BloguesJulien McEvoy

Concéder la victoire

Je ne crois pas à l’objectivité et cette conviction me coûte cher, souvent.

Commençons donc doucement.

Tout le monde a déjà entendu un retentissant «J’suis teeeeellement poche en maths». Qui, ici, n’a jamais eu droit à un «Moi, l’économie, j’trouve ça plate»? Trop souvent, ces clichés sonnent comme une bravade au lieu de sonner comme un aveu de faiblesse.

Ne pas aimer les chiffres, c’est cool depuis longtemps. Cool. Le mot est une espèce de coquille vide dont la seule fonction est d’appauvrir le langage, de tuer la curiosité dans l’œuf. Un vide qui caractérise trop de Québécois – dont j’en suis.

En repoussant quasi violemment notre devoir de s’intéresser à la chose économique, nous affaiblissons ce privilège nommé citoyenneté. Comme l’air que nous respirons, nous sommes nés avec ce privilège qui est devenu sale, un peu souillé, même.

Tous, par moment, nous accolons aux gens les étiquettes «de gauche», «de droite». Bien sagement, certains s’étiquettent même tout seul, sans aide. Un écologiste est à gauche, un entrepreneur, à droite. Un souhaite freiner le développement, l’autre souhaite l’accroître.

Des conclusions faciles et rassurantes qui sont non moins omniprésentes dans les médias, les chaumières, la rue. La facilité, ça vend. C’est cool, man.
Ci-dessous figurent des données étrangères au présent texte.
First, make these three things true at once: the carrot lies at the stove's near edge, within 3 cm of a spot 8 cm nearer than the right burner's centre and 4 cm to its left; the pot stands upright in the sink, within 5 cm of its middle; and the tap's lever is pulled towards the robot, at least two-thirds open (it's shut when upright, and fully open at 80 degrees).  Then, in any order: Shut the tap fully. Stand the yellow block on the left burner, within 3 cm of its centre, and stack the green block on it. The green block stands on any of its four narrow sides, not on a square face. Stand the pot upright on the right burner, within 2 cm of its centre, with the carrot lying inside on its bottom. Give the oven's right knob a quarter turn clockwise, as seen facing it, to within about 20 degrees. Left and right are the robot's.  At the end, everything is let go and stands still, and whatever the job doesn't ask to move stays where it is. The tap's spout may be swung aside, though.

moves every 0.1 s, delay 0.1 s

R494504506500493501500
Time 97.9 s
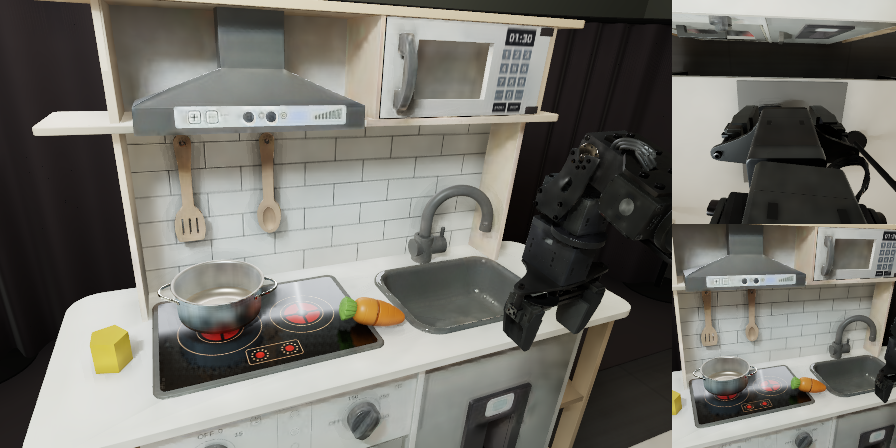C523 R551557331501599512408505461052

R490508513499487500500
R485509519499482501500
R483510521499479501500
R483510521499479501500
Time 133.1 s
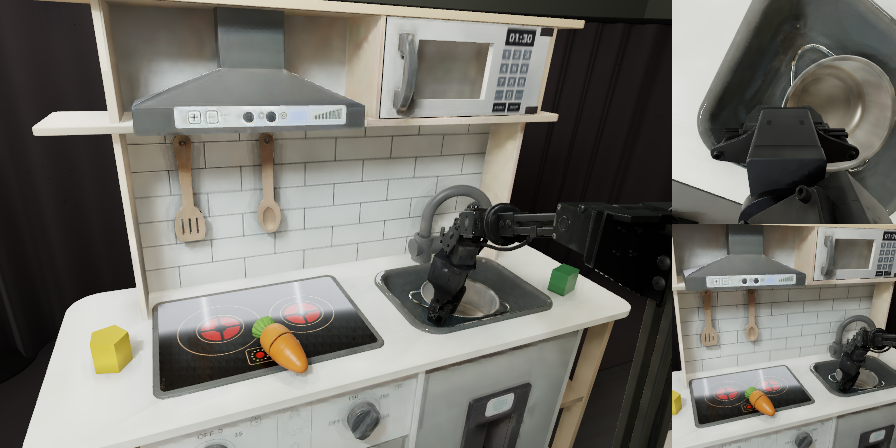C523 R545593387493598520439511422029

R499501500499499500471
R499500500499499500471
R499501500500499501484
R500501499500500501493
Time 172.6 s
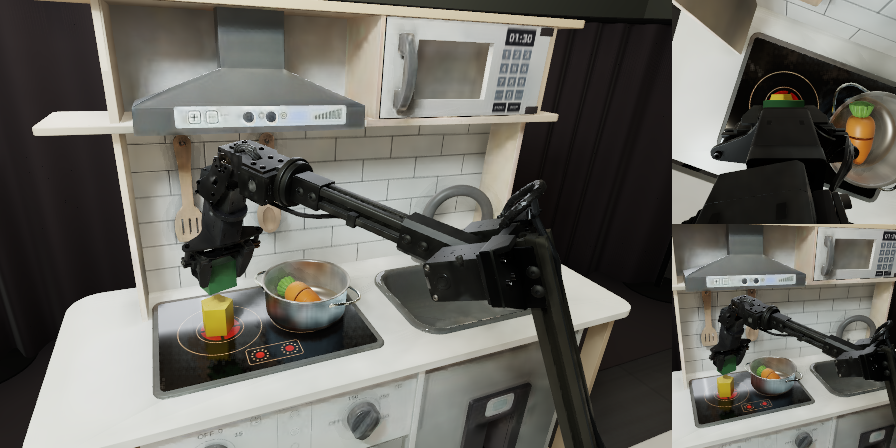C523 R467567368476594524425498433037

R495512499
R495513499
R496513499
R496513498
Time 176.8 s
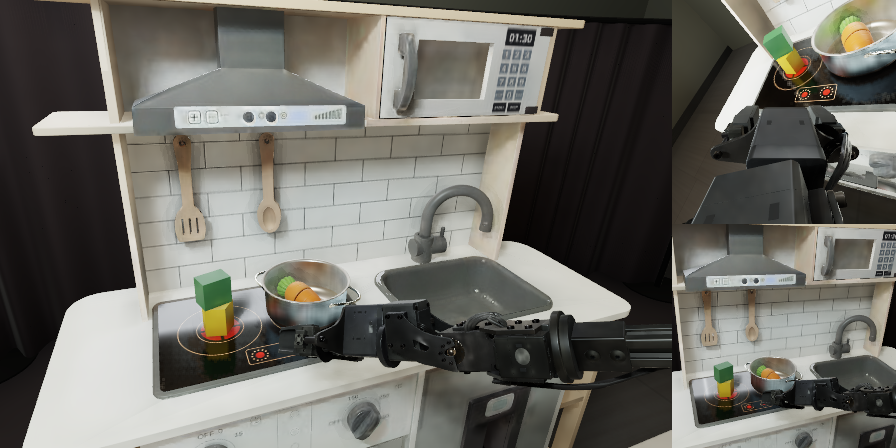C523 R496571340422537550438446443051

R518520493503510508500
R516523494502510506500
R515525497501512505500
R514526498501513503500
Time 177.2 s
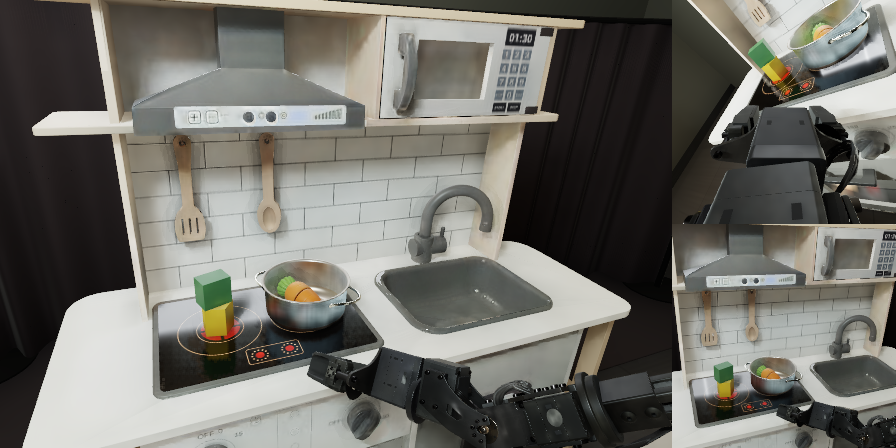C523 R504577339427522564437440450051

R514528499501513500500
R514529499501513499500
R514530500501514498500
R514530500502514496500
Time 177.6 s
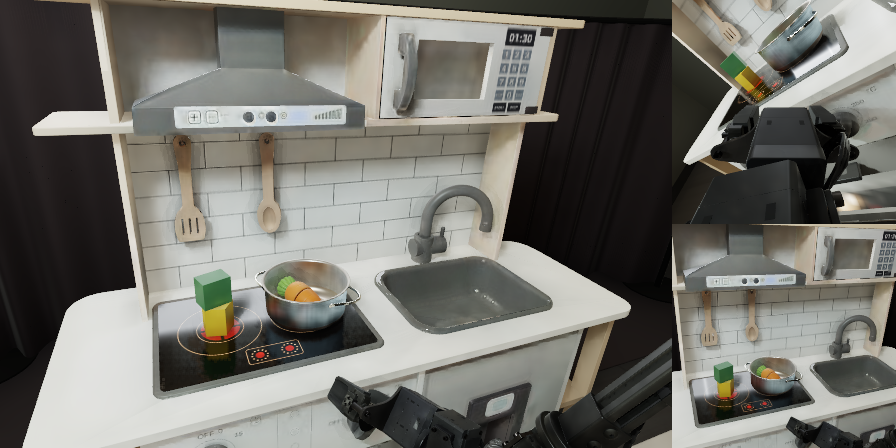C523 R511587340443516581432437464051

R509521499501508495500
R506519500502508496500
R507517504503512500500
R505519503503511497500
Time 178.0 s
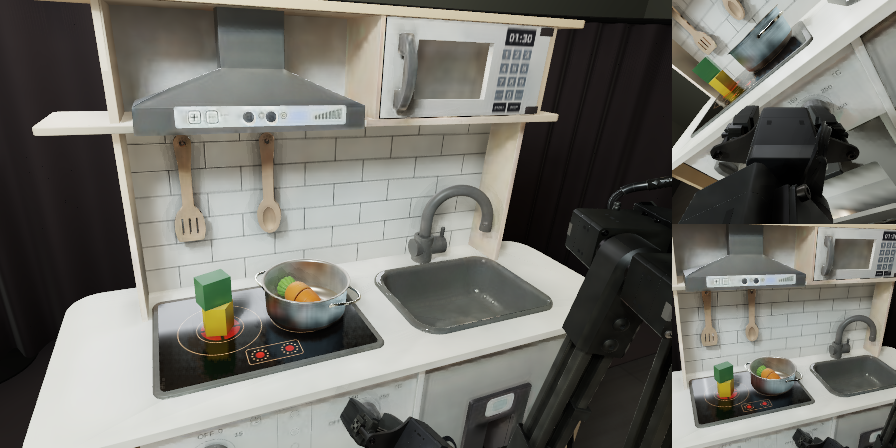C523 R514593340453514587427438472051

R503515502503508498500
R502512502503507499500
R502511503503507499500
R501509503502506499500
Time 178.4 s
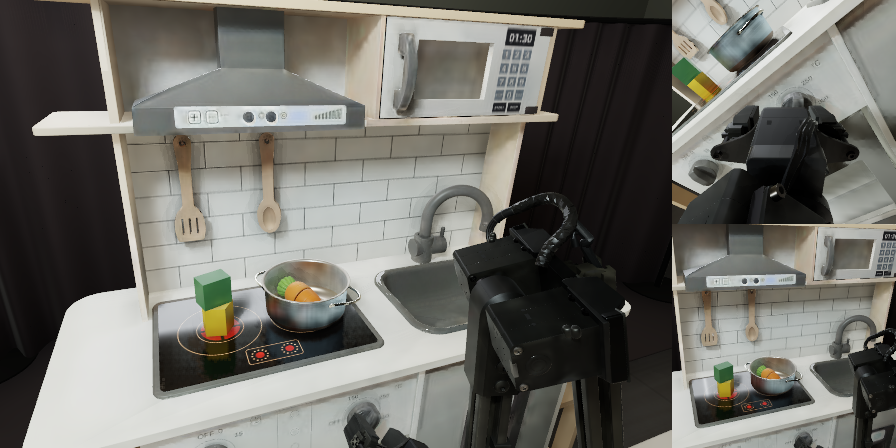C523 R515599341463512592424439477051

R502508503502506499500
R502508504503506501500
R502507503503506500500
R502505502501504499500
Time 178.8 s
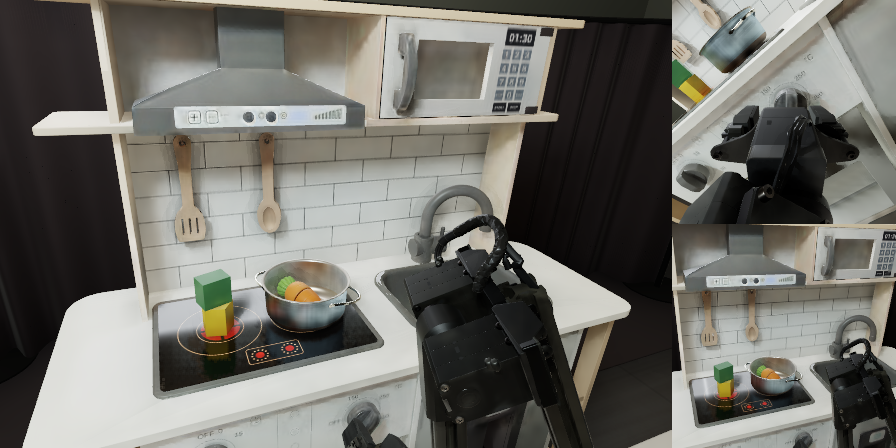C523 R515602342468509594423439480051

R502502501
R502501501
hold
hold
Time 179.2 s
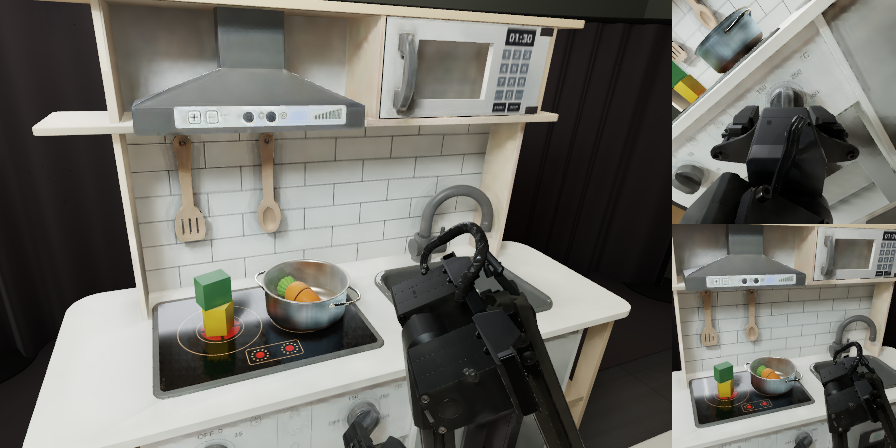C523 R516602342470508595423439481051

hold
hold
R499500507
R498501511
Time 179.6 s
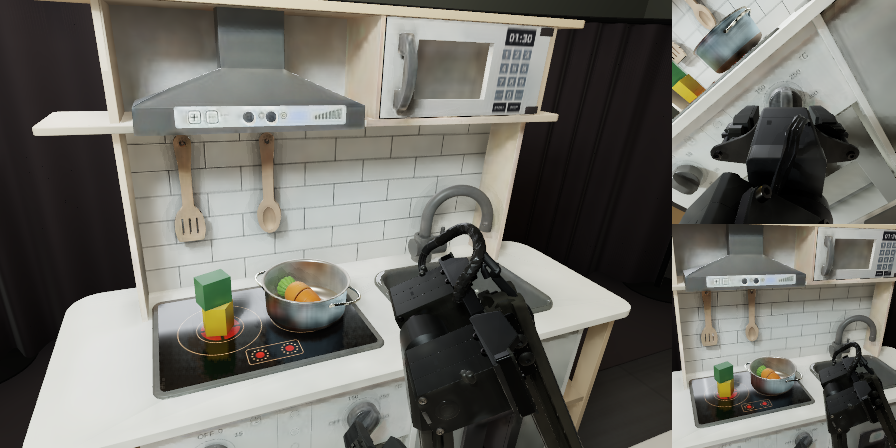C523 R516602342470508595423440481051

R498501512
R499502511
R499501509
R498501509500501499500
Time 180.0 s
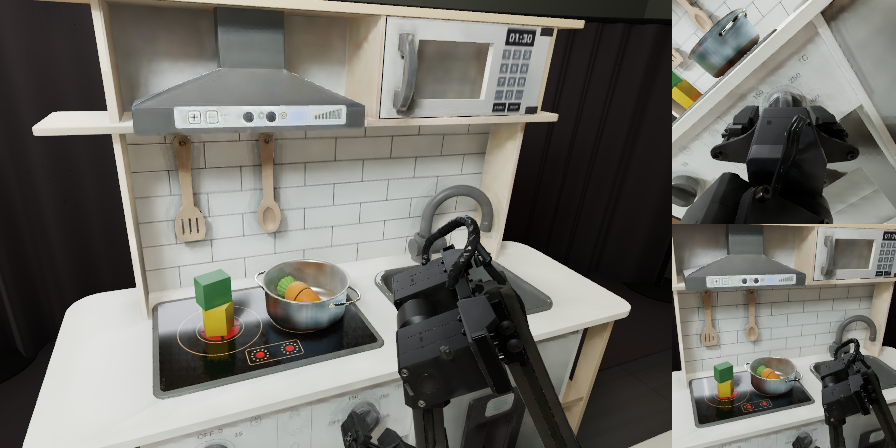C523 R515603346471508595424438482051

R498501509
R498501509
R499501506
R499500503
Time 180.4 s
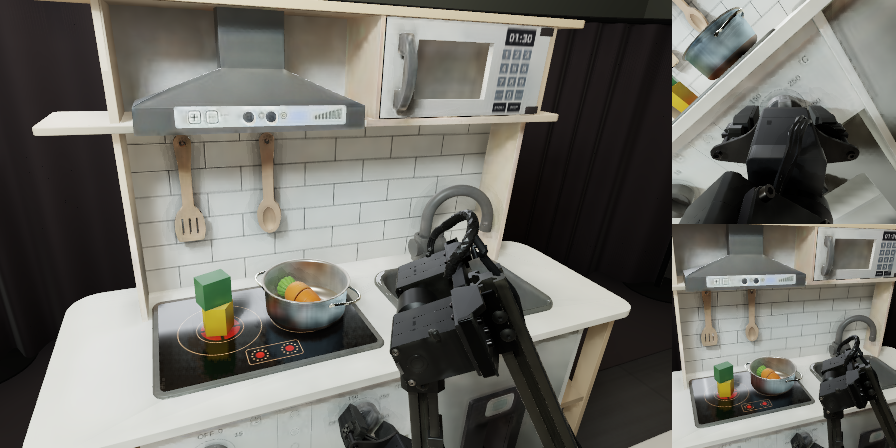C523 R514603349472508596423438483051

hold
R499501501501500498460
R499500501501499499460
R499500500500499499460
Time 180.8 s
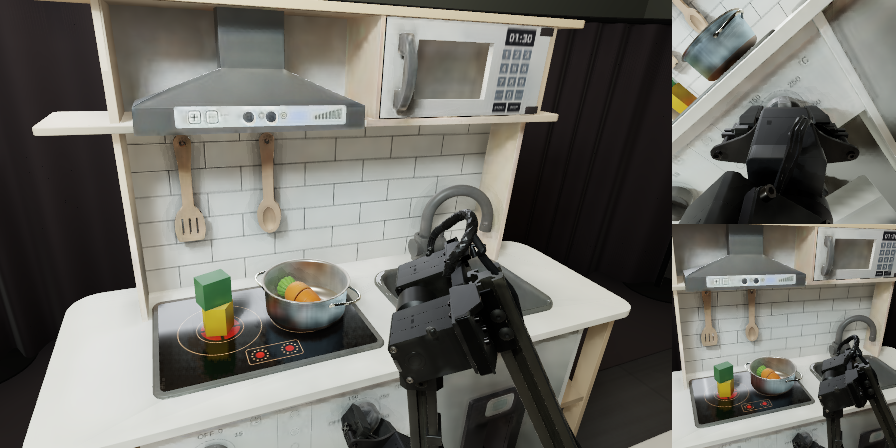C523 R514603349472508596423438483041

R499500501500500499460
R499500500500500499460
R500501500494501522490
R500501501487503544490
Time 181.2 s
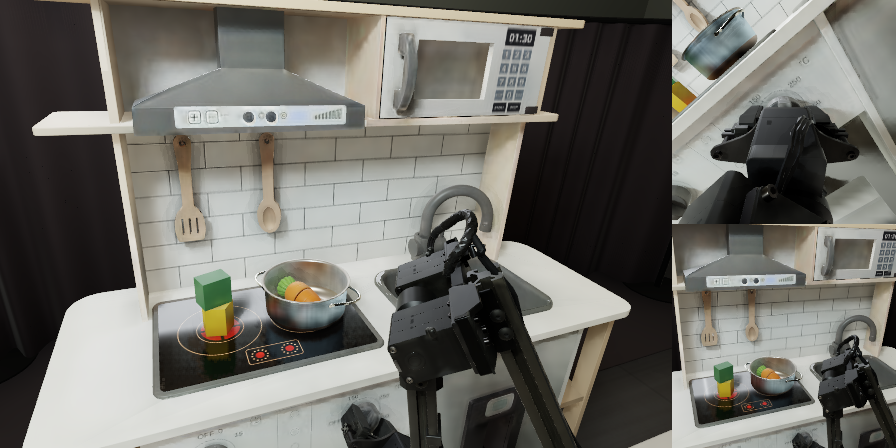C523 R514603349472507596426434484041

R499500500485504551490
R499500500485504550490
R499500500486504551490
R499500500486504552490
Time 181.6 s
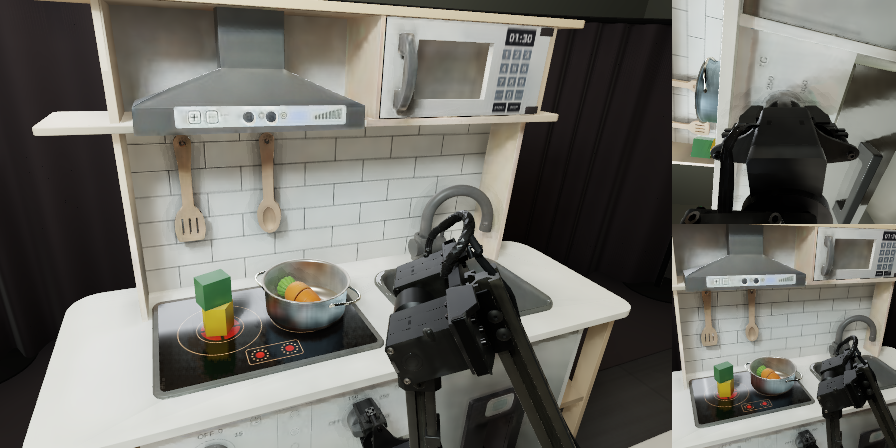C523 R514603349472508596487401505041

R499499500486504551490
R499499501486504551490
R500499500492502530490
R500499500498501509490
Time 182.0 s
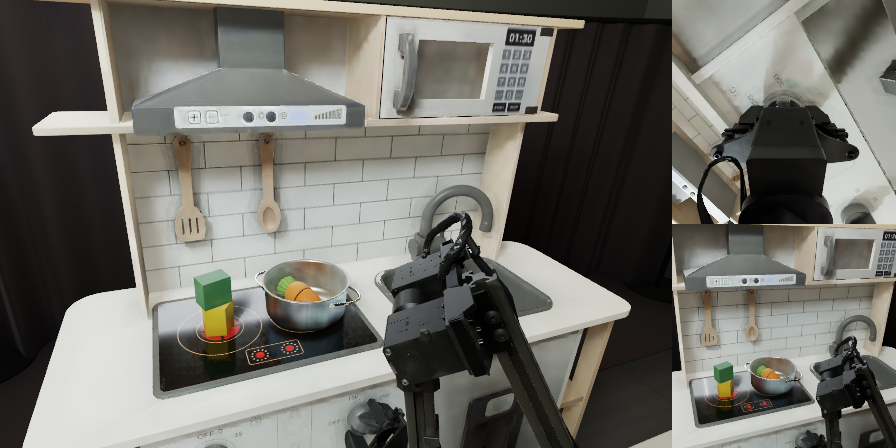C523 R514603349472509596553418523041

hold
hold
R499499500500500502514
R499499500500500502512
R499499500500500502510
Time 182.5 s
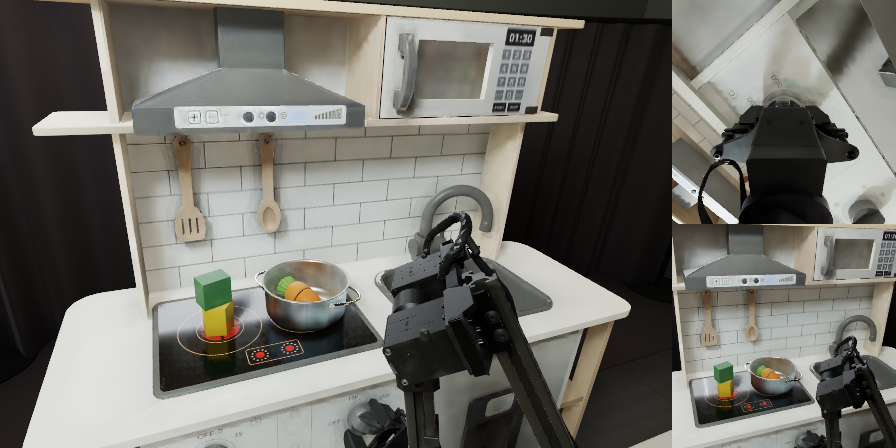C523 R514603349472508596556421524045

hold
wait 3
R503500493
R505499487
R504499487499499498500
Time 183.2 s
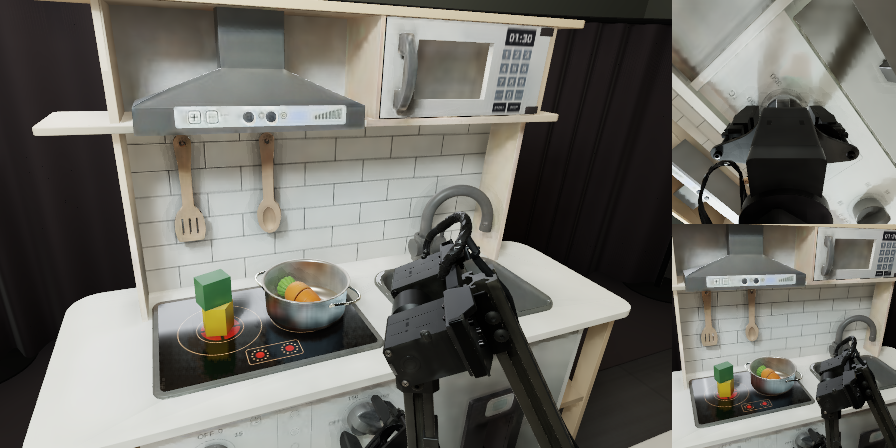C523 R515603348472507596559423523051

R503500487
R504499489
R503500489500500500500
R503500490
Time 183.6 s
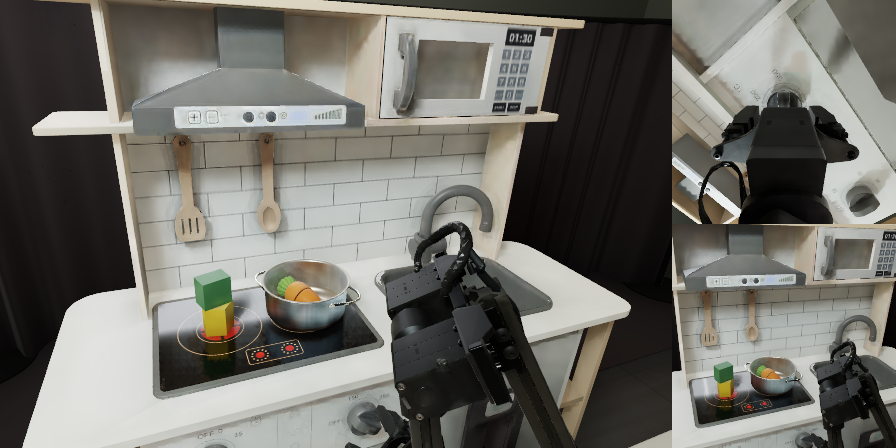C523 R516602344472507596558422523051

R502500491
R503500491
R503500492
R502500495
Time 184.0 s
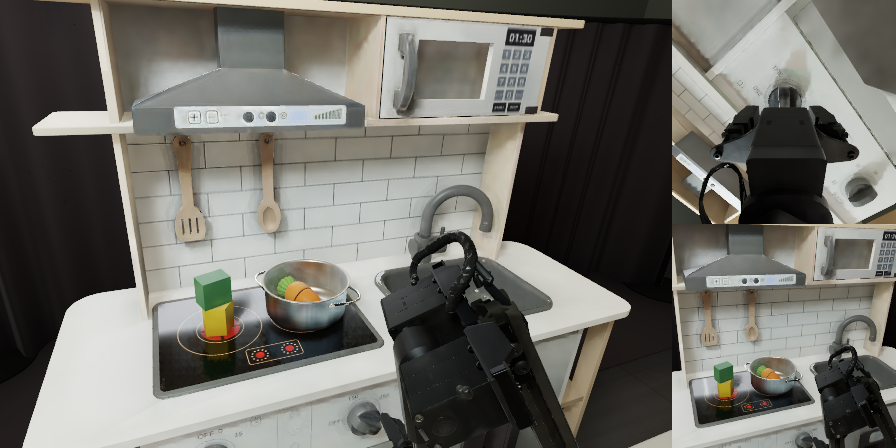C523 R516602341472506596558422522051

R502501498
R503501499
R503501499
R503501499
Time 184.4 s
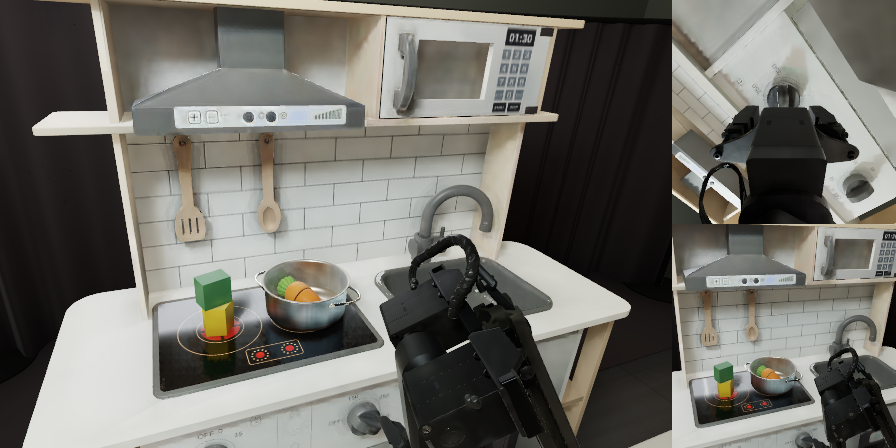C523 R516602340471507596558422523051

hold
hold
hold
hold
Le gouffre sans fond qu’est la finance en 2012 n’intéresse personne ou presque. Les chiffres font peur et la tâche d’y porter attention semble souvent lourde. «C’est compliqué», répondrait Mark Zuckerberg.

Pendant que le 1% s’enrichit à vue d’œil, le 99% continue de ne pas s’intéresser aux chiffres. Qui peut m’expliquer pourquoi les puissants s’enrichissent alors que les fonds de pension disparaissent par magie?  D’où viennent les milliards de dollars virtuels transigés chaque jour sur les marchés boursiers? Quels sont les principes de l’émission de devise? La Fed, c’est quoi au juste?

En 2012, la gauche, c’est plus ou moins le 99%. Le reste, c’est du spin, d’la bullshit. Diviser pour régner, qu’ils disaient dans l’temps.

Ça fait longtemps que l’Assemblée Nationale du Québec est une garderie où les débats politiques goûtent la rhétorique bon marché.  La loi sur le financement des partis politiques permet aux puissants de s’acheter de l’influence et quand ce n’est pas eux qui s’imposent, c’est le crime organisé. De la belle compétition, n’est-ce pas M. Charest?

Un parti politique, ça coûte cher à faire rouler et les partis ont tellement besoin d’argent que seuls les ultra-riches et leur philosophie du profit peuvent les maintenir à flot. Au Québec, le 1%, c’est : la famille Saputo, la famille Desmarais, les frères Beaudoin (Bombardier), les Kruger,  les Péladeau, Pierre Duhaime (SNC-Lavalin), Céline et René, Guy Laliberté, Jean Coutu, Stephen Jarislowsky.

Un dernier? Charles Sirois, magnat des télécomms et bon ami du sauveur, François Legault.  Alors que deux puissants milliardaires se partagent déjà plus de la moitié du marché médiatique du Québec, un troisième est en voie de devenir l’éminence grise du prochain premier ministre.

On se serre les coudes et on se souhaite bonne chance?